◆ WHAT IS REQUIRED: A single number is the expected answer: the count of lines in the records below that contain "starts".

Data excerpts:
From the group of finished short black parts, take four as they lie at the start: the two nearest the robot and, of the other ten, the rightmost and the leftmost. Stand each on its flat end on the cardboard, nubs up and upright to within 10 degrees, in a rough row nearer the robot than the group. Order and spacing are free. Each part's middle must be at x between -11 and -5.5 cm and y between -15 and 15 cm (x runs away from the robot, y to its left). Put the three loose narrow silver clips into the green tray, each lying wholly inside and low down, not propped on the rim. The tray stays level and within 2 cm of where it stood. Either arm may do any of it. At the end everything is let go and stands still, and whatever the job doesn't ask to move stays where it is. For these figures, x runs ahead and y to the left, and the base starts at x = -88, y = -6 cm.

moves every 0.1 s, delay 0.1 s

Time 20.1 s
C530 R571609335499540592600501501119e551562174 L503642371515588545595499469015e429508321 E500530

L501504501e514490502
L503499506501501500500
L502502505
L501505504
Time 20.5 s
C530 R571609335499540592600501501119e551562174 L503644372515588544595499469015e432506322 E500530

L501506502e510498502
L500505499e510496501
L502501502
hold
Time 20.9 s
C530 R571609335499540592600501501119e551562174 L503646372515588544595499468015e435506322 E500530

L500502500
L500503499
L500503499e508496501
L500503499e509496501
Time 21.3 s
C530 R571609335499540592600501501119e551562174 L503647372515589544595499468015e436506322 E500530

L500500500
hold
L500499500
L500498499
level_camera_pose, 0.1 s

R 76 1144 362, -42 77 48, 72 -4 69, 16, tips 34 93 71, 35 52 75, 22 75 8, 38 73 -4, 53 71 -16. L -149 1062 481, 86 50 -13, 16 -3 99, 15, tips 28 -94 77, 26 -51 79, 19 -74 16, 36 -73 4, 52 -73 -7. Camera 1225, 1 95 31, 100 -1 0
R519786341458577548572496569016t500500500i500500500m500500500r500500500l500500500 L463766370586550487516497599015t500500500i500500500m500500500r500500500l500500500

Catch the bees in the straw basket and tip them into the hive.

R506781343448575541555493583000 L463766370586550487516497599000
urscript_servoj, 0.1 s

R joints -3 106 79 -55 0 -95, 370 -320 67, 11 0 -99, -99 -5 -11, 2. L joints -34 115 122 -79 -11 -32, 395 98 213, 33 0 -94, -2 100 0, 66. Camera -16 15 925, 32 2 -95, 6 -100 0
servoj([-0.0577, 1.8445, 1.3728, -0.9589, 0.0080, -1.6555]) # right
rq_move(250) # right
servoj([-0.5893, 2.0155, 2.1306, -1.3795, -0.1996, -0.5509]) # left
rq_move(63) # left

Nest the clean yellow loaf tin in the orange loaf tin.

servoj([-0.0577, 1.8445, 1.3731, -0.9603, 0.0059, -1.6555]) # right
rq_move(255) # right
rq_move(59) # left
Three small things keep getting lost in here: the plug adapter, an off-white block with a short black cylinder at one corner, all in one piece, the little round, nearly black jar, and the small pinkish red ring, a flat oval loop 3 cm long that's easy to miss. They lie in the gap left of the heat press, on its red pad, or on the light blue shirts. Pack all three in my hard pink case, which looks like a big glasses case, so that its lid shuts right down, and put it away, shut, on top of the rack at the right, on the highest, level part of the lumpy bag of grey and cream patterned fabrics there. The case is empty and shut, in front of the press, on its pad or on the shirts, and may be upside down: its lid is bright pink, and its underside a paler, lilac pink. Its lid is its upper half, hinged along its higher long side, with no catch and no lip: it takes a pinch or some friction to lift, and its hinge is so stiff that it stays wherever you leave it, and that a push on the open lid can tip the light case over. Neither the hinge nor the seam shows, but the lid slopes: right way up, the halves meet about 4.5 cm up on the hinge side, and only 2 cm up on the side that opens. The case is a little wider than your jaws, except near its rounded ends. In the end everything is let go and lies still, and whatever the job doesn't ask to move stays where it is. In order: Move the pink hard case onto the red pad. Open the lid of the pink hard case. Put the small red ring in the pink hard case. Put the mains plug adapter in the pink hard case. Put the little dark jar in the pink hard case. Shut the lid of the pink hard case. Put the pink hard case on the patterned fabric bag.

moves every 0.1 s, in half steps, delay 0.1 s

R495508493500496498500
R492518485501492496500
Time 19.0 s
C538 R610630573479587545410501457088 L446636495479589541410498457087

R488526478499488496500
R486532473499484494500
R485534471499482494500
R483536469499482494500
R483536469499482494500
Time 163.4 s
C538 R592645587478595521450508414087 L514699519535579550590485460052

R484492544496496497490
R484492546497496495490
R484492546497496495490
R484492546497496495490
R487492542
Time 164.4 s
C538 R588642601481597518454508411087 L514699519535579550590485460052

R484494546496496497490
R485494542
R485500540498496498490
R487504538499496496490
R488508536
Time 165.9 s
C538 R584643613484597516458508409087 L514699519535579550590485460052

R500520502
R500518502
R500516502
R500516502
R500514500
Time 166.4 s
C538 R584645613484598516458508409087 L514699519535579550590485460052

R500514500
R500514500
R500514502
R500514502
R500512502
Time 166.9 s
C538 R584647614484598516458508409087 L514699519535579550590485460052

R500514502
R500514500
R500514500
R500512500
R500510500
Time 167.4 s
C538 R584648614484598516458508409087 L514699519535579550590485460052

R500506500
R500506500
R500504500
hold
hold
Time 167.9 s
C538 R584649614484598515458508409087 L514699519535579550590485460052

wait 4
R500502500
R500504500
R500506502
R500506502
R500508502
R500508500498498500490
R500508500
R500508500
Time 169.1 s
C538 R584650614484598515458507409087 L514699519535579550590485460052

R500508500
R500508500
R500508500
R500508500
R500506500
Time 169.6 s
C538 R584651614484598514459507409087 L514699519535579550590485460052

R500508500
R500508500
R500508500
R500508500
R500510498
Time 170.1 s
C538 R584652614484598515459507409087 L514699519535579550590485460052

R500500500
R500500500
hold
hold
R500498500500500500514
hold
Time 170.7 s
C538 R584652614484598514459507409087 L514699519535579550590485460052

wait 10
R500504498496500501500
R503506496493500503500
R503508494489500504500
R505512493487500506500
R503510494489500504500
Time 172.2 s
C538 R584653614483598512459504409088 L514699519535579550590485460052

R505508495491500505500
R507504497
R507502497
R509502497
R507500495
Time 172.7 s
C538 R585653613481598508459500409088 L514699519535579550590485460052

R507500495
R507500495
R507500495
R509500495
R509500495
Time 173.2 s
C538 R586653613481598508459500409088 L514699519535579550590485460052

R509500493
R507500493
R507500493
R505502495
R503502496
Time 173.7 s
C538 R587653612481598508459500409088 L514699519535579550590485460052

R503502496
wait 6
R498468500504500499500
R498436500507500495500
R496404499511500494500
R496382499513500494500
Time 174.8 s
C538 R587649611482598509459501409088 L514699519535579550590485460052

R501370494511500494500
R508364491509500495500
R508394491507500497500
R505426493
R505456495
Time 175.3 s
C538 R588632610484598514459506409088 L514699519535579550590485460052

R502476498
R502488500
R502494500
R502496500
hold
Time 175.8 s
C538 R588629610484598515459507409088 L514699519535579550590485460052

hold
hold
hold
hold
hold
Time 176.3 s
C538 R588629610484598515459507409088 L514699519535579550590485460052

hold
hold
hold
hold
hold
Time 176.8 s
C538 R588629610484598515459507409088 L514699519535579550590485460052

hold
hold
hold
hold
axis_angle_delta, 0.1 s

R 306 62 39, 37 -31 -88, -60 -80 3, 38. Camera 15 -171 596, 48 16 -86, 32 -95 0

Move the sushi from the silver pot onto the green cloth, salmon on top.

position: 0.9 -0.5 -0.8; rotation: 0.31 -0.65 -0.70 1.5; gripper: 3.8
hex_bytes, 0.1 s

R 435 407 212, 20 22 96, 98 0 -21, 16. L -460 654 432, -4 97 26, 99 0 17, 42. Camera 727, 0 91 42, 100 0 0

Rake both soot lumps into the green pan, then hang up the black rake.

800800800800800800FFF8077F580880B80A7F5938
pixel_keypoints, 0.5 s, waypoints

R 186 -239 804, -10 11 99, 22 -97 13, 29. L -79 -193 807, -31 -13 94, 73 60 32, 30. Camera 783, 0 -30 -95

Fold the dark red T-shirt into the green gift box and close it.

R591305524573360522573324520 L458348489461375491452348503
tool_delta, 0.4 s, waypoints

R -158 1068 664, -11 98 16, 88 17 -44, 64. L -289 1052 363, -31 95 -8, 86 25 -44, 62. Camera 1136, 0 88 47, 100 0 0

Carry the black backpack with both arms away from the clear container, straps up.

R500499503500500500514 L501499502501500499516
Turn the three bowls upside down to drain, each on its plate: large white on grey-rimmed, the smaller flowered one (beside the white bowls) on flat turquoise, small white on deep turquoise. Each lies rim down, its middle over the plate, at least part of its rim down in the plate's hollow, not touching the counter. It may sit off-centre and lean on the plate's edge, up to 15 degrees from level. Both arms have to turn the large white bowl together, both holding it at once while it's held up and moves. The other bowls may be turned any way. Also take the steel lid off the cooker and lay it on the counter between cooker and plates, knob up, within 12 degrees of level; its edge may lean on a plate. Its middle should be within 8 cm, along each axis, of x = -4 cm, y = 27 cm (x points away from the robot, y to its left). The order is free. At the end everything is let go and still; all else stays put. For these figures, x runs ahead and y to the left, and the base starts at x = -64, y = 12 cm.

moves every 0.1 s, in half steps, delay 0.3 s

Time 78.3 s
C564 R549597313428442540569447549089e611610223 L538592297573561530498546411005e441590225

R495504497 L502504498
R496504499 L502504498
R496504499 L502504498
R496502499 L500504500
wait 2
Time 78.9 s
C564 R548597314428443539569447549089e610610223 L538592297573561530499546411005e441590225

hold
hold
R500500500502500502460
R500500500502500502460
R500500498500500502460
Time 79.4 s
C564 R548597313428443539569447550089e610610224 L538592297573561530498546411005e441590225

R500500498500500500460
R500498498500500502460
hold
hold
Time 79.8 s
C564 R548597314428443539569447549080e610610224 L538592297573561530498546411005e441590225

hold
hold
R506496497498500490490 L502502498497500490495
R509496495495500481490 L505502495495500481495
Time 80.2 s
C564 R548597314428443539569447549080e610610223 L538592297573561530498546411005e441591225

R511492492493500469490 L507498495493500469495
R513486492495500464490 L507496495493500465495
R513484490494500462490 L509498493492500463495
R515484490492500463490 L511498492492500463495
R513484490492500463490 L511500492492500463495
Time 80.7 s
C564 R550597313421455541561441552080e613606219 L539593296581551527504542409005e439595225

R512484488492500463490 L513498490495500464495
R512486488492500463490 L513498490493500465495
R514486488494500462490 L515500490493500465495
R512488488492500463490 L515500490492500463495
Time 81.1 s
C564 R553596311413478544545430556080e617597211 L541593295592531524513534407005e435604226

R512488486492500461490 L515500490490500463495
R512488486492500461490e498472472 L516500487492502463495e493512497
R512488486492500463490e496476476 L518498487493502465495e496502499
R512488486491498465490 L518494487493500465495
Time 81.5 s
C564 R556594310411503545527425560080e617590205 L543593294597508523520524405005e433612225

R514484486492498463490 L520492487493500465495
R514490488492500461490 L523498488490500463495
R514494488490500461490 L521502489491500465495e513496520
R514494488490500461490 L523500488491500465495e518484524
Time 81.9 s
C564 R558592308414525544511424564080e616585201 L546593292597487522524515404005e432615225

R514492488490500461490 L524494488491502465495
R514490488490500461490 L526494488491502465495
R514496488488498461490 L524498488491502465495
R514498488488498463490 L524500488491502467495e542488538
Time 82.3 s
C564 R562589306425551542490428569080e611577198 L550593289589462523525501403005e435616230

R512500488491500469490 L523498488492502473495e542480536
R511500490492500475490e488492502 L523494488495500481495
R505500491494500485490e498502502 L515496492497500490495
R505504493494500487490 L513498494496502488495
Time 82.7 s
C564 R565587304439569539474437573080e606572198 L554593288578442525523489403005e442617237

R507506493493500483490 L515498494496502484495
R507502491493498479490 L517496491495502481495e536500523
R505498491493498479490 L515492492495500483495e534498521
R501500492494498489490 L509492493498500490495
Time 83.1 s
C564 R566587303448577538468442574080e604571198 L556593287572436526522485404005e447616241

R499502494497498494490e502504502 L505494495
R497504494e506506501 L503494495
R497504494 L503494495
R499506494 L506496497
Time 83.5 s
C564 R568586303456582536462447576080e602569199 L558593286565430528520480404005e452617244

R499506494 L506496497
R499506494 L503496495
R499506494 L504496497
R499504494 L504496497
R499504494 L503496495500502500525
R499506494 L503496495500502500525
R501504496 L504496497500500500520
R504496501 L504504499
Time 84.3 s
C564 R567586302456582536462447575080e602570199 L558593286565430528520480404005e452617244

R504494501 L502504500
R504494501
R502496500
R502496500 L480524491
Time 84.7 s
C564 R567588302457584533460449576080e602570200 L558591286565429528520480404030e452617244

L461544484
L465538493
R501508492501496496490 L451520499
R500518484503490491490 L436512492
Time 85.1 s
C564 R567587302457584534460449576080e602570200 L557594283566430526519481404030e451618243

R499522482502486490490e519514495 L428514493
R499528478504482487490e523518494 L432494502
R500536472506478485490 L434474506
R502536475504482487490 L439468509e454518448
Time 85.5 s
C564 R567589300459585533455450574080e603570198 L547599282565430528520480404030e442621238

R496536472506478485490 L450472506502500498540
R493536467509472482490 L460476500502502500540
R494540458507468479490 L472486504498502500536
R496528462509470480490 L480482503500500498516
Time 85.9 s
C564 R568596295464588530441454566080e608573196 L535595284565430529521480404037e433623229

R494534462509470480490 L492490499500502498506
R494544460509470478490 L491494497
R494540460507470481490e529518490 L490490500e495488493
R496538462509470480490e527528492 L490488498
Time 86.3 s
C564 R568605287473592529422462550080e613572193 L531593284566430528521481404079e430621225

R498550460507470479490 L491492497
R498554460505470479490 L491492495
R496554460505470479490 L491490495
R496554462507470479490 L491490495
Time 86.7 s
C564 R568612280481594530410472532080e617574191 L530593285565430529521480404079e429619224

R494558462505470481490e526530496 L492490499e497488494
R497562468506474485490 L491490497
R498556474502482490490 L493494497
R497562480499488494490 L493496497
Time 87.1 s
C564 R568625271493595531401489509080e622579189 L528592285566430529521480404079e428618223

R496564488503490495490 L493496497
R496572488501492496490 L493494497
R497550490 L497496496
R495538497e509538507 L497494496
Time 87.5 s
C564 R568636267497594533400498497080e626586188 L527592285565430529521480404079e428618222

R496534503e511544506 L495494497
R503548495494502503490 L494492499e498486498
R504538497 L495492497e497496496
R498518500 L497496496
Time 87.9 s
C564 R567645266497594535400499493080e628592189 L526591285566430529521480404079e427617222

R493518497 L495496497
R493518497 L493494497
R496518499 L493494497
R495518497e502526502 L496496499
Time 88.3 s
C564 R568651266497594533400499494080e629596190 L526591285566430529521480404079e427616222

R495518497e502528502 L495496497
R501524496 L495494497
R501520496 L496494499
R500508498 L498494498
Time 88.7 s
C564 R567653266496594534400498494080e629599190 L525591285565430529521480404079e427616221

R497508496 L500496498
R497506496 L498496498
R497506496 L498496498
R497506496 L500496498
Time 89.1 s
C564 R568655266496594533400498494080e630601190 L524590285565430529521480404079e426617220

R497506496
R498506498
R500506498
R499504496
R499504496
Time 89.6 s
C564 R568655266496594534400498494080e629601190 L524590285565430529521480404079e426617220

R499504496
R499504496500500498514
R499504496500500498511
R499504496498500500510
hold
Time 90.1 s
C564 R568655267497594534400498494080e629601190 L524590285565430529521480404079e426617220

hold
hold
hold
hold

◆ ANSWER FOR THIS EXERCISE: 2